The chemical turned out to be hydrogen sulfide gas. We don't know if the initial victim intentionally or accidentally exposed himself to that chemical, but we do know that it triggered a massive domino effect that lasted for hours.

The emergency started at a home on Yucca Avenue in San Jose where Ann Herrera lives with her 19-year-old son John. Police say the mother called 911.

"With the young man, we only had that he was unconscious and with the officers that were exposed they were complaining of respiratory problems," said Capt. Barry Stallard from the San Jose Police Department.

Shortly after the victim was brought to Valley Medical Center, the entire emergency department was shut down. There was a fear the dangerous chemical at the house was now inside the ER.

"When you don't know what it is and you have the potential to something serious and life threatening you have to act like it something that's serious and life threatening," said Valley Medical Center spokesperson Joy Alexiou.

A total of 93 people were considered at risk, including 34 patients in the emergency room, 12 visitors and three dozen hospital staff.

"Once they found out I was contaminated or possibility contaminated, they directed me to the scene and that's where I spent most of my day," said Valley Medical Center worker Adam Casrez.

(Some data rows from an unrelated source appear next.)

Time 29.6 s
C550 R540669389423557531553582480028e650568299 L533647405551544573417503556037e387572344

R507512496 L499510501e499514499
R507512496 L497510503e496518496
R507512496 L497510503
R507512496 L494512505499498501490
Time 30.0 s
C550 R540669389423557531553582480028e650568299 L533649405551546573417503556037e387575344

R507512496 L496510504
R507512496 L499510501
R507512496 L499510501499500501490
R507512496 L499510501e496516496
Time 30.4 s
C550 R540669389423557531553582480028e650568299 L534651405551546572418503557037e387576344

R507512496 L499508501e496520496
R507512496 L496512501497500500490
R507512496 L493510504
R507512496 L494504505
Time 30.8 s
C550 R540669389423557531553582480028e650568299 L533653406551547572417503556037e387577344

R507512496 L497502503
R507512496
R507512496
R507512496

People were stripped of their clothing, washed down with soap and cold water and put into clean scrubs.

"When you see all the NASA suits and doing decontamination. I am not really used to seeing that," said a patient's mother Carlos Pena.

While the dramatic scene played out at Valley Medical Center, the hazmat team on Yucca Avenue determined the chemical at the house was a hydrogen sulfide gas.

"The deal with hydrogen sulfide gas is it's only dangerous in that immediate area. Once you get a few feet away from it, there's no danger," said Captain Steve Alvarado from the San Jose Fire Department.

The extra precautions were quickly lifted, people who were not decontaminated were allowed to leave and the ER was re-opened.

"It was a process that was necessary, I mean I'm not going to say it was a waste of my time because if in fact it was hazardous, I'm glad I went through the process," said Casrez.

The 19-year-old victim is in critical condition. All of the emergency room at Valley Medical Center was shut down for about five hours.